Idiopathic autism spectrum disorders (ASDs) are neurodevelopmental disorders with unknown etiology. An estimated 1:68 children in the U.S. are diagnosed with ASDs, making these disorders a substantial public health issue. Recent advances in genome sequencing have identified numerous genetic variants across the ASD patient population. Many genetic variants identified occur in genes that encode glycosylated extracellular proteins (proteoglycans or glycoproteins) or enzymes involved in glycosylation (glycosyltransferases and sulfotransferases). It remains unknown whether "glycogene" variants cause changes in glycosylation and whether they contribute to the etiology and pathogenesis of ASDs. Insights into glycan susceptibility factors are provided by studies in the normal brain and congenital disorders of glycosylation, which are often accompanied by ASD-like behaviors. The purpose of this review is to present evidence that supports a contribution of extracellular glycans and glycoconjugates to the etiology and pathogenesis of idiopathic ASDs and other types of pervasive neurodevelopmental disorders.

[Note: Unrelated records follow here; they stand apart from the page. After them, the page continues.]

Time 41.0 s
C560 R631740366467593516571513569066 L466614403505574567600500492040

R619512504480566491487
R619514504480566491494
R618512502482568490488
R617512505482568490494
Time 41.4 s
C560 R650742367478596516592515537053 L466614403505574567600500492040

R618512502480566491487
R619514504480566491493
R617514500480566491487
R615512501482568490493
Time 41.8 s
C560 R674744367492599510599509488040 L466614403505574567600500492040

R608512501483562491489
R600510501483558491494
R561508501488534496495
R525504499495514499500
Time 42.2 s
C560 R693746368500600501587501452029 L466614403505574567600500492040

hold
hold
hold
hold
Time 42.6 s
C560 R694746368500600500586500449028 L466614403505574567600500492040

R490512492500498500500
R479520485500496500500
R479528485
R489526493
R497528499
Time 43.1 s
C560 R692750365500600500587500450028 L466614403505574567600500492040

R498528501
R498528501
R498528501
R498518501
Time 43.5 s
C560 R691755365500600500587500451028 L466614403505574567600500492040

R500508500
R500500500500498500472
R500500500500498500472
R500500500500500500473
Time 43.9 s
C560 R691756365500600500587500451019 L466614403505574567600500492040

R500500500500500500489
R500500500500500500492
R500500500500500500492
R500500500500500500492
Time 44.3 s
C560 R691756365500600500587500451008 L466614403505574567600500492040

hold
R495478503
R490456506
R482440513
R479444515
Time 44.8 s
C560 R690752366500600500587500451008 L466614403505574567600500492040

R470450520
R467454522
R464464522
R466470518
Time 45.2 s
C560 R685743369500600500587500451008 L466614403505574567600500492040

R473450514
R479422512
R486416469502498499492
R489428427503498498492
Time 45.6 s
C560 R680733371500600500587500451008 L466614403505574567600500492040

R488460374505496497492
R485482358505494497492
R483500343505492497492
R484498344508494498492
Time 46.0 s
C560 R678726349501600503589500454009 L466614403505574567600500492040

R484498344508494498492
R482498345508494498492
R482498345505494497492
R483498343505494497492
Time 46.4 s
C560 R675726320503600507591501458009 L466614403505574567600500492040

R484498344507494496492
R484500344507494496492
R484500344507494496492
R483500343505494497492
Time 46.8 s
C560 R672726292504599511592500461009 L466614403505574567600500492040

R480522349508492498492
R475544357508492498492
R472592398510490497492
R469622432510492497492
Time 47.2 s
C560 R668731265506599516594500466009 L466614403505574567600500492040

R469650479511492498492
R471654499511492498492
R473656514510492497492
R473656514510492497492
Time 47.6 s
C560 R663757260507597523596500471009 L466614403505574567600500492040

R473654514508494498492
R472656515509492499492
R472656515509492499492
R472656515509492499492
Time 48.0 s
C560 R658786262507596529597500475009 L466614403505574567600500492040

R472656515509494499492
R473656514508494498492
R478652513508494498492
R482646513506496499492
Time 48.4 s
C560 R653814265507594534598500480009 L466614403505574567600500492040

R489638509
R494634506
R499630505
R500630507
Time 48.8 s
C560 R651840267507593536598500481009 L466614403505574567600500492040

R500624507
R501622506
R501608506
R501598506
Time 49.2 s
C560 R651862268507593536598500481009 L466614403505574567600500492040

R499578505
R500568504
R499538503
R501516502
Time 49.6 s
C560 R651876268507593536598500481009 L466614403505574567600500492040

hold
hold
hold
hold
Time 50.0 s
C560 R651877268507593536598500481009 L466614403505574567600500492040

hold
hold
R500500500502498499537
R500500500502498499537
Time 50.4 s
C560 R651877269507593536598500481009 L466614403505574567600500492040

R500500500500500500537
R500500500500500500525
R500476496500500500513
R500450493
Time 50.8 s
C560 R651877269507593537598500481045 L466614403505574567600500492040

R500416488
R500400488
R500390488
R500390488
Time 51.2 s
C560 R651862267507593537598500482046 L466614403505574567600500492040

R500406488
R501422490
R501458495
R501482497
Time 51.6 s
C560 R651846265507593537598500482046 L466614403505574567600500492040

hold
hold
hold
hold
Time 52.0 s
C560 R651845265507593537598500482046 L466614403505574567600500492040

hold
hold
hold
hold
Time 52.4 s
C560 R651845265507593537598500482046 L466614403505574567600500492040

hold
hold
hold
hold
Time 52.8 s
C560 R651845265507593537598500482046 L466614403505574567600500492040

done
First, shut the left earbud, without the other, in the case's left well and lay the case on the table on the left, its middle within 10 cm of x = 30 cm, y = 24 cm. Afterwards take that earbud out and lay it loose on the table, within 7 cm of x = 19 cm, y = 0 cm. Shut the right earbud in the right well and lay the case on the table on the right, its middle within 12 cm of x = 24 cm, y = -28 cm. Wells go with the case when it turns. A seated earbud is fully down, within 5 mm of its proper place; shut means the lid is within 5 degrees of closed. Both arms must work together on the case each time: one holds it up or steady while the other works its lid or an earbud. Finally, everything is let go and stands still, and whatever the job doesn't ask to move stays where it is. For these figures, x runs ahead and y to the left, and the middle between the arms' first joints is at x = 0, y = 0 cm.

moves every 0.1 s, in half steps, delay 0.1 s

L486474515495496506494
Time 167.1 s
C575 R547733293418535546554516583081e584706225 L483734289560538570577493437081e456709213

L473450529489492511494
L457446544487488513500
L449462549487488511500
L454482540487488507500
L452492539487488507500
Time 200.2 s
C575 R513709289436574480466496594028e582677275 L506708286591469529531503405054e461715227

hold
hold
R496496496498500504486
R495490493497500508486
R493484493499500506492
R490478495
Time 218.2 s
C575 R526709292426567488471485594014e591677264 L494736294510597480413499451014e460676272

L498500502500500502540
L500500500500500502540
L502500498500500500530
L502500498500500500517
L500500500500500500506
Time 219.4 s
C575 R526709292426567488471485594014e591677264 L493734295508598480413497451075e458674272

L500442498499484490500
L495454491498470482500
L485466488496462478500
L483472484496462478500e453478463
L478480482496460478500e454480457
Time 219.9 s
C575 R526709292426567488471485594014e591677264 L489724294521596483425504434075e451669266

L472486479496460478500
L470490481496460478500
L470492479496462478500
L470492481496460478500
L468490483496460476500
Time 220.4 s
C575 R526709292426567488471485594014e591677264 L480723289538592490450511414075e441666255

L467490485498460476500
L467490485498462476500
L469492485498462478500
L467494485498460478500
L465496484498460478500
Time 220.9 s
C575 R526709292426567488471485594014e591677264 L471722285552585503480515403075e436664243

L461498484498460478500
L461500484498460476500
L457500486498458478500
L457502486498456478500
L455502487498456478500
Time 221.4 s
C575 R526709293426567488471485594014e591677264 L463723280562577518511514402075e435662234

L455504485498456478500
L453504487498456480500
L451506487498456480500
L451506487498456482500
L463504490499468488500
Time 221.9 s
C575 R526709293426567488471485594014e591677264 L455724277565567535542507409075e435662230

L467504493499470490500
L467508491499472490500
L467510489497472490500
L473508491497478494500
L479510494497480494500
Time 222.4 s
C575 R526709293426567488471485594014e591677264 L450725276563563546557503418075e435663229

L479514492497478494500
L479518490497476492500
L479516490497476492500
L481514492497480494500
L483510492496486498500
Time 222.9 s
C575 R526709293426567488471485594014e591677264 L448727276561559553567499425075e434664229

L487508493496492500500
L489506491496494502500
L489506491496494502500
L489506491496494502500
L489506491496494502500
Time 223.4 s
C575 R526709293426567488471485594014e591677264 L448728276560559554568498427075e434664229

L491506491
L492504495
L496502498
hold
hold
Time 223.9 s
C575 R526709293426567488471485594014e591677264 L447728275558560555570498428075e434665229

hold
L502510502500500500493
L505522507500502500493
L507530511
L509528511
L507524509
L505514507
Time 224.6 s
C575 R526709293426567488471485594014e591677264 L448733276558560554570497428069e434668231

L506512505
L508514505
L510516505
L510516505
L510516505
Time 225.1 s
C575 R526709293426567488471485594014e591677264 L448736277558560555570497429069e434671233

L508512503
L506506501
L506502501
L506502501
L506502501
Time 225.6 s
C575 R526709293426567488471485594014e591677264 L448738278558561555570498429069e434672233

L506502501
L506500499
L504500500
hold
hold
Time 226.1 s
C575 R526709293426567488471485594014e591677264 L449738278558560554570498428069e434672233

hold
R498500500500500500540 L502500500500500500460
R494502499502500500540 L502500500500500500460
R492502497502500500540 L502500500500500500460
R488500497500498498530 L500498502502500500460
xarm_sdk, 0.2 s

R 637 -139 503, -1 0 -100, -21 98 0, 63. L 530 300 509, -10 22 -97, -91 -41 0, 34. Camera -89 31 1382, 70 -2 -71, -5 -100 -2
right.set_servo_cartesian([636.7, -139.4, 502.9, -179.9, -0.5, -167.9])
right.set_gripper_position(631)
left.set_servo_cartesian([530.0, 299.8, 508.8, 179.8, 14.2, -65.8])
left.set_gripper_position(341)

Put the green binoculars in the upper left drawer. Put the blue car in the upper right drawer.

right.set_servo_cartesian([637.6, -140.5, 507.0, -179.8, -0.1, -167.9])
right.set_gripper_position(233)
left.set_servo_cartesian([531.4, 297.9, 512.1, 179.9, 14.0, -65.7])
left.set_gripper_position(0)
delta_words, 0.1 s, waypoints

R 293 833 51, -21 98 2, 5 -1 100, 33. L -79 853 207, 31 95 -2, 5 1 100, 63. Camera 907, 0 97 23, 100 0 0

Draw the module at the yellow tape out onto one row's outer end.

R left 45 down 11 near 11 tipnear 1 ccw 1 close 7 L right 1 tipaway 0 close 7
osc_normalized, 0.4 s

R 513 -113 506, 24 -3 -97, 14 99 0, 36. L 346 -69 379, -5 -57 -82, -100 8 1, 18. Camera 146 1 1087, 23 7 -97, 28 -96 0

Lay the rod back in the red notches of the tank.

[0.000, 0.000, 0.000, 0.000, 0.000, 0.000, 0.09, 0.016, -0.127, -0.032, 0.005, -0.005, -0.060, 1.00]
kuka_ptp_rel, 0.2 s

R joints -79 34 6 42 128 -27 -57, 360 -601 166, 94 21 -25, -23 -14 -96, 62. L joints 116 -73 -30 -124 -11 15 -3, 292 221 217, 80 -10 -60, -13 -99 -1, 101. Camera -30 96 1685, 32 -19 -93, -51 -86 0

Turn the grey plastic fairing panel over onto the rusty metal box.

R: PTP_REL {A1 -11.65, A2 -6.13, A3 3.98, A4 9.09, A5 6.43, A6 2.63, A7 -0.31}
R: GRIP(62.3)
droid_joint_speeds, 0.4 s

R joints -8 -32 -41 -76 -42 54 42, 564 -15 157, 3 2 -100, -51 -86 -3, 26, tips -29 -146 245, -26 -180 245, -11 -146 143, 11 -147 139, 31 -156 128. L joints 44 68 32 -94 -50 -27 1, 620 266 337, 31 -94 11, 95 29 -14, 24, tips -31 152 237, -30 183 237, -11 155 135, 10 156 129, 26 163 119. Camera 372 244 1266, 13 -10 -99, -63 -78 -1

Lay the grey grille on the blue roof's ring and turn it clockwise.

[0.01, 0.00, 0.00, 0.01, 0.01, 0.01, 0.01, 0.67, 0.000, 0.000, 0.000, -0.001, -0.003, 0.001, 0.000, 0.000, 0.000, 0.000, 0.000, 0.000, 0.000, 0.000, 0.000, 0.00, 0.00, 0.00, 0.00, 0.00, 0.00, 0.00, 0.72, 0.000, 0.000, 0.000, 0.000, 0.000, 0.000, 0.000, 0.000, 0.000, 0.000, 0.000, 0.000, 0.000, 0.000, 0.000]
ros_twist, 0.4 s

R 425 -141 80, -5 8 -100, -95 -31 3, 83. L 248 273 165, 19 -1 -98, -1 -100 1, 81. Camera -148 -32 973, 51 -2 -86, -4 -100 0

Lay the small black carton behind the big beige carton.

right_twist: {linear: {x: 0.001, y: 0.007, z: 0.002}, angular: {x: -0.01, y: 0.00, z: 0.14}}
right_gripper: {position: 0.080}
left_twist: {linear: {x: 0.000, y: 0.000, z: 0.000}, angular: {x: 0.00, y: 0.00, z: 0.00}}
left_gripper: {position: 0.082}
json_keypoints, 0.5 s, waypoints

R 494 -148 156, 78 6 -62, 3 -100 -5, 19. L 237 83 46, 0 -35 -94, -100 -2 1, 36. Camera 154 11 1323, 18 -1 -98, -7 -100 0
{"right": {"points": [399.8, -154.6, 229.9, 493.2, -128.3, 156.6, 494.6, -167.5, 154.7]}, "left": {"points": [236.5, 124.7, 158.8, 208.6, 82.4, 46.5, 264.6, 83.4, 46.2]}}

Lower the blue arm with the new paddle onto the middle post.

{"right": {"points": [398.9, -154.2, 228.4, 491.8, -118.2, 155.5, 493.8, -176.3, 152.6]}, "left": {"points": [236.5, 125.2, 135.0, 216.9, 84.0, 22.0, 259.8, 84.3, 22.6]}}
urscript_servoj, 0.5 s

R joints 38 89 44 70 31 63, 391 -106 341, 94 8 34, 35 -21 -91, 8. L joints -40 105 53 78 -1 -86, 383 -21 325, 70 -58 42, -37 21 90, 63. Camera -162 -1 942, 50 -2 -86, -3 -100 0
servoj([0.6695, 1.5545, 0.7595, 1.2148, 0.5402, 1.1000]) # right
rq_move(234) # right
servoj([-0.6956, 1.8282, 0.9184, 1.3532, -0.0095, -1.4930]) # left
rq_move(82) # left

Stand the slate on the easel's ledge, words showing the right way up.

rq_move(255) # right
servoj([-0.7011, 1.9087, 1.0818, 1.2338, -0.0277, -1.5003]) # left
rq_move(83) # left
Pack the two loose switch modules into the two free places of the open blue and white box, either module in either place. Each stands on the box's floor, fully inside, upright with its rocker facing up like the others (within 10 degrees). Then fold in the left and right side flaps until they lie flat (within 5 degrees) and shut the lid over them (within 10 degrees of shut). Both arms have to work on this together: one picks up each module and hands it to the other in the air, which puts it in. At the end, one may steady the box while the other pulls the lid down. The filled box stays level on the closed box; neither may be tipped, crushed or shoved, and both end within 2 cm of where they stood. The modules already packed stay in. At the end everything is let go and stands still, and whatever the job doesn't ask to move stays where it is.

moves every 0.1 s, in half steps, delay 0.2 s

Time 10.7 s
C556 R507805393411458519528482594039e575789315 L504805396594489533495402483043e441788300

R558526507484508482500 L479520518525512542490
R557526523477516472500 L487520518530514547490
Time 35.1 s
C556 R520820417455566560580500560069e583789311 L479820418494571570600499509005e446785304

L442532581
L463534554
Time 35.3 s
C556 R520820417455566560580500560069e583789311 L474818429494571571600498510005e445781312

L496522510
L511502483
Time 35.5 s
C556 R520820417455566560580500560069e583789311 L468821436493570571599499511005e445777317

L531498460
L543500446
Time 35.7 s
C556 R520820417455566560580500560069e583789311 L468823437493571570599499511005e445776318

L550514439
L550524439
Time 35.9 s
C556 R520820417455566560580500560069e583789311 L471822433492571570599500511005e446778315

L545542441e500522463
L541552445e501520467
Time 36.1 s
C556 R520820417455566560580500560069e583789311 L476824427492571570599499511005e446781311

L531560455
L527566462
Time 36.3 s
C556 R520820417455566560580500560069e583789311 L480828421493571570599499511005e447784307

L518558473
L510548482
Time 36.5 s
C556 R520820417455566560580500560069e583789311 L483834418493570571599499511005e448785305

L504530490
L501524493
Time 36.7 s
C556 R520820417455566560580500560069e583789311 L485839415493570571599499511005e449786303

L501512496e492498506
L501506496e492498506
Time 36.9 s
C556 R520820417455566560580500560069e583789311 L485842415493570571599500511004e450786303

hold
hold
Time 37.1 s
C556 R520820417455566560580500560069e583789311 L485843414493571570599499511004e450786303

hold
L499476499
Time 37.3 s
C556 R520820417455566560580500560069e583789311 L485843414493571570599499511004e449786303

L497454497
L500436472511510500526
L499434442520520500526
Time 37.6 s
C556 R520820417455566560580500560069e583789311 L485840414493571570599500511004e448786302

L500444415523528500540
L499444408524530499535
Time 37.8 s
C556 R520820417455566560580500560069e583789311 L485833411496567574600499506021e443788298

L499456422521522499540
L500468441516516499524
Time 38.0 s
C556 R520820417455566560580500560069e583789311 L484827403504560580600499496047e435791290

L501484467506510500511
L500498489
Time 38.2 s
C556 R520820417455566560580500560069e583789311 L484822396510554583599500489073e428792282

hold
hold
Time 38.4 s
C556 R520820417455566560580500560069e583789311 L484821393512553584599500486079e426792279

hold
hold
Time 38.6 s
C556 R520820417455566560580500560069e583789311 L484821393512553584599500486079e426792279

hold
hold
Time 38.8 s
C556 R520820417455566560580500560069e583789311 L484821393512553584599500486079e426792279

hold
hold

Glycans of myelin proteins

Human P0 is the main myelin glycoprotein of the peripheral nervous system. It can bind six different glycans, all linked to Asn(93) , the unique glycosylation site. Other myelin glycoproteins, also with a single glycosylation site (PMP22 at Asn(36) , MOG at Asn(31) ), bind only one glycan. The MAG has 10 glycosylation sites; the glycoprotein OMgp has 11 glycosylation sites. Aside from P0, no comprehensive data are available on other myelin glycoproteins. Here we review and analyze all published data on the physicochemical structure of the glycans linked to P0, PMP22, MOG, and MAG. Most data concern bovine P0, whose glycan moieties have an MW ranging from 1,294.56 Da (GP3) to 2,279.94 Da (GP5). The pI of glycosylated P0 protein varies from pH 9.32 to 9.46. The most charged glycan is MS2 containing three sulfate groups and one glucuronic acid; whereas the least charged one is the BA2 residue. All glycans contain one fucose and one galactose. The most mannose rich are the glycans MS2 and GP4, each of them has four mannoses; OPPE1 contains five N-acetylglucosamines and one sulfated glucuronic acid; GP4 contains one sialic acid. Furthermore, human P0 variants causing both gain and loss of glycosylation have been described and cause peripheral neuropathies with variable clinical severity. In particular, the substitution T(95) →M is a very common in Europe and is associated with a late-onset axonal neuropathy. Although peripheral myelin is made up largely of glycoproteins, mutations altering glycosylation have been described only in P0. This attractive avenue of research requires further study.